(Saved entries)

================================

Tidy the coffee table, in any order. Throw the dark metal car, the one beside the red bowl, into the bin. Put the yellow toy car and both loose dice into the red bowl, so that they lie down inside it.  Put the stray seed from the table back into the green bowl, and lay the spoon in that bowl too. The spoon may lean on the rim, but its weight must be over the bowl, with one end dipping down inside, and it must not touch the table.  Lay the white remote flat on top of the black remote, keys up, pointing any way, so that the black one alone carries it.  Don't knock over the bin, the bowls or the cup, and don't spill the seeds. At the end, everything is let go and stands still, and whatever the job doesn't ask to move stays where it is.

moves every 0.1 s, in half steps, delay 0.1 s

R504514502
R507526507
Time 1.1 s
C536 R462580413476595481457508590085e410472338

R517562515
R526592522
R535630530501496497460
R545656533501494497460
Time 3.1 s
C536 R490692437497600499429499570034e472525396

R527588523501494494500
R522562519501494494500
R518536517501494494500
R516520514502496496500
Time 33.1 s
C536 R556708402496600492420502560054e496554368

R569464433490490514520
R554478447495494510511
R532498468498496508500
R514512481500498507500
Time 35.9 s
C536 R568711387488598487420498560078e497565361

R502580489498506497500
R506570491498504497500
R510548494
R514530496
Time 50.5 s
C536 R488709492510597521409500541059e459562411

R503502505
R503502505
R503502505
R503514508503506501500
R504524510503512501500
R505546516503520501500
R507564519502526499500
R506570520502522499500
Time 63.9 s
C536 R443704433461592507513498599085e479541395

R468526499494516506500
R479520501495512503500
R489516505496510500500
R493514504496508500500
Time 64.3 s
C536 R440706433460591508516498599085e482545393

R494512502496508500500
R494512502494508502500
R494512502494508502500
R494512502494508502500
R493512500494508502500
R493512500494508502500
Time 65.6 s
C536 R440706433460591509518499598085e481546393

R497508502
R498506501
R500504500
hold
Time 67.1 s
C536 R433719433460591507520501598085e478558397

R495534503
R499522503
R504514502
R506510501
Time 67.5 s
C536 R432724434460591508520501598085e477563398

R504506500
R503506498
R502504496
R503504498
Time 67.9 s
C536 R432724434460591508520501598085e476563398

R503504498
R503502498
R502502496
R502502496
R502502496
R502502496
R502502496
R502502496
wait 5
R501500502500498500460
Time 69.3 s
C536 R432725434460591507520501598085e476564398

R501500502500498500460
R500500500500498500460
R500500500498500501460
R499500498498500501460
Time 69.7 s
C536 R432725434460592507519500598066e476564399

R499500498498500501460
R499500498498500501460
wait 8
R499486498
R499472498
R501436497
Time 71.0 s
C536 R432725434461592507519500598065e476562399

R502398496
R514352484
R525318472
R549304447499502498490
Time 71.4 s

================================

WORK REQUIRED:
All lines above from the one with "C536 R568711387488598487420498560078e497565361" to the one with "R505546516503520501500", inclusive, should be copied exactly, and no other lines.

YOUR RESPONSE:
C536 R568711387488598487420498560078e497565361

R502580489498506497500
R506570491498504497500
R510548494
R514530496
Time 50.5 s
C536 R488709492510597521409500541059e459562411

R503502505
R503502505
R503502505
R503514508503506501500
R504524510503512501500
R505546516503520501500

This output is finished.